A living room should do several things at once: be comfortable enough to unwind in, attractive enough to entertain guests, and personal enough to feel genuinely yours. Achieving all three requires making smart decisions across several categories of furnishings, and knowing which purchases will have the biggest impact on your space.
This guide covers every major decision you'll face when furnishing or refurnishing a living room, with recommendations on what to prioritize and what to look for.
Start with a Floor Plan
Before buying anything, measure your room and sketch a rough floor plan. Note the location of doors, windows, outlets, and any architectural features. Knowing your exact dimensions prevents the single most common and costly mistake in living room decorating: buying a sofa that's too large for the space.
As a general rule, your sofa should occupy no more than two-thirds of the wall it sits against, and you should have at least 18 inches of clearance between the sofa and the coffee table.
The Sofa: Your Biggest Investment
The sofa sets the tone for the entire room and typically represents your largest single purchase. Because you'll live with it daily, prioritize quality and comfort over price. Key things to evaluate:
- Frame construction: Solid hardwood (kiln-dried oak, maple, or ash) is the most durable. Avoid frames built entirely from particleboard or staple-joined corners.
- Cushion fill: High-density foam (1.8 lb density or higher) holds its shape. Down-wrapped foam offers both support and softness. Pure down looks beautiful but requires regular fluffing.
- Fabric: Performance fabrics (like Crypton or solution-dyed acrylics) resist staining and fading. Velvet and linen look luxurious but mark more easily.

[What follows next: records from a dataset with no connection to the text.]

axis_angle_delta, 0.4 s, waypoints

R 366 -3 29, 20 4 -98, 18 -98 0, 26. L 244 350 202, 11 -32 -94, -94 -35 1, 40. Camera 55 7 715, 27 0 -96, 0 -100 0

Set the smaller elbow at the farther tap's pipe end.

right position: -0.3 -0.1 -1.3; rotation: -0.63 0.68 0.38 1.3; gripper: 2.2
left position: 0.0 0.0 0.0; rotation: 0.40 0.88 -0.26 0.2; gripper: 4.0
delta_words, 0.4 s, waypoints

- Size: A 3-seat sofa (84–90 inches) works in most living rooms. For larger rooms, consider a sectional. For small spaces, a 2-seat loveseat or a modular sofa gives you flexibility.

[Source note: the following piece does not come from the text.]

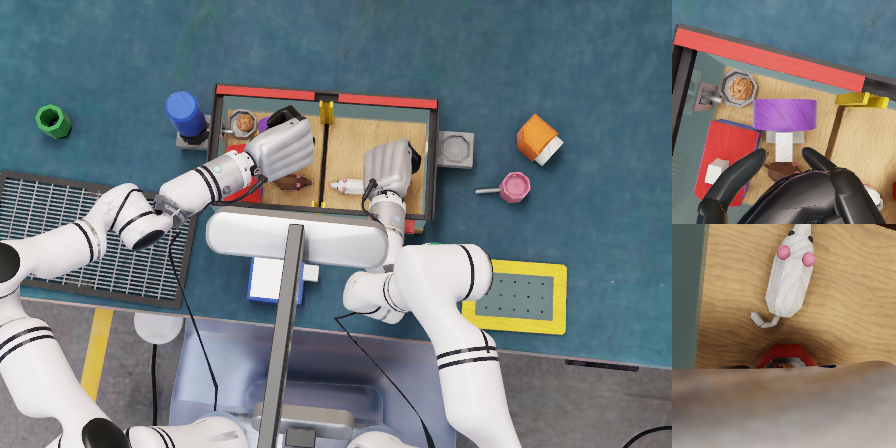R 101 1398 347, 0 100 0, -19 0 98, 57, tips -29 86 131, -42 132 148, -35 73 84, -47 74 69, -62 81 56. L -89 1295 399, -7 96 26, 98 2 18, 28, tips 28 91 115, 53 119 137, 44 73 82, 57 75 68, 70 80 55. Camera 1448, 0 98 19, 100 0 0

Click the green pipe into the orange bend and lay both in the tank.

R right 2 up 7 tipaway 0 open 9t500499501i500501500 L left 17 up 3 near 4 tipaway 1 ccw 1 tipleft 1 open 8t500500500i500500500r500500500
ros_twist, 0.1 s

Accent Chairs: Function and Personality
One or two accent chairs can transform a living room from a mono-purpose TV room into a proper sitting room. Chairs also give you the opportunity to introduce a contrasting color, pattern, or texture that breaks up what might otherwise be a monotonous palette.
Position accent chairs so they face or angle toward the sofa rather than the TV. This creates a conversation-friendly arrangement. Look for chairs with sturdy legs, a seat depth of at least 20 inches, and a back height that works with the room's proportions.

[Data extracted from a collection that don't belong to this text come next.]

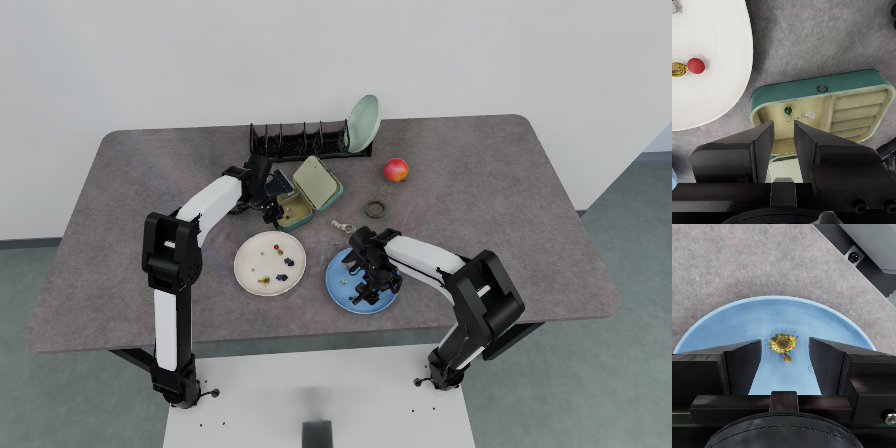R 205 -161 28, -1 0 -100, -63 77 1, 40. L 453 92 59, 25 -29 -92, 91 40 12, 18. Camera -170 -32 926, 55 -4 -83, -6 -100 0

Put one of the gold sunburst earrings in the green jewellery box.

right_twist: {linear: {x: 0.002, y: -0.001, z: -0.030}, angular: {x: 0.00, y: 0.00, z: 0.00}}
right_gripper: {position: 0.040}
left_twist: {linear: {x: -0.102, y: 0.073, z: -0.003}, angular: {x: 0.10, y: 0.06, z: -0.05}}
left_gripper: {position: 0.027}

Coffee Tables and Side Tables
Coffee tables should be roughly two-thirds the length of your sofa and sit within comfortable reach, around 16–18 inches from the sofa edge. The height should be close to the height of your sofa's seat cushion.
Material choices carry aesthetic weight:
- Wood: warm, traditional, durable
- Glass: visually light, good for small rooms, shows fingerprints
- Marble/stone: luxurious, heavy, cold in feel, requires coasters
- Metal: industrial and modern, very durable
- Rattan/cane: relaxed, natural, lightweight
Side tables should be roughly the same height as your sofa armrests. They serve a practical purpose (lamp, drink, remote) but can also be a design moment in miniature.
Lighting: The Most Overlooked Category
Most living rooms are dramatically under-lit. A single overhead fixture is insufficient for both function and ambience. A well-lit living room requires:
- Ambient light: a ceiling fixture, recessed lighting, or a large pendant for overall illumination
- Task light: a table lamp or floor lamp positioned for reading
- Accent light: a smaller decorative lamp, LED strips, or candles to create warmth and depth
Use warm-white bulbs (2700–3000K) in living spaces. Cooler bulbs (4000K and above) are better suited to kitchens and bathrooms.
Rugs: Anchoring the Space
An area rug defines the seating arrangement and gives the room a sense of cohesion. The most common mistake is choosing a rug that's too small. As a basic rule: all the legs of your main furniture should either all be ON the rug, or all be OFF the rug. A rug with only the front legs of a sofa sitting on it looks awkward and makes the room feel disconnected.
For most living rooms, start with an 8×10 foot rug. In larger rooms, a 9×12 may be necessary.
Accessories and Finishing Touches
Accessories are where your personality truly enters the room. Think in terms of layers and groupings:
- Throw pillows and blankets: the quickest way to change the color palette of a room seasonally
- Art and mirrors: hang art at eye level (57–60 inches to the center of the piece)
- Plants: real or high-quality faux, plants bring life and organic texture to any room
- Books and objects: group decorative objects in odd numbers (3 or 5), varying height
- Candles and diffusers: scent is an underutilized dimension of home atmosphere
Shopping Priority Order
If budget is a constraint, invest in roughly this order:
- Sofa (use it every day, should last 10+ years)
- Rug (anchors the room, difficult to change once furniture is in place)
- Floor or table lamp (immediate atmosphere upgrade)
- Coffee table
- Accent chair
- Side tables and accessories last
Buy the best quality you can afford on the first three items. On accessories, budget less, these are the elements you'll likely refresh over the years anyway.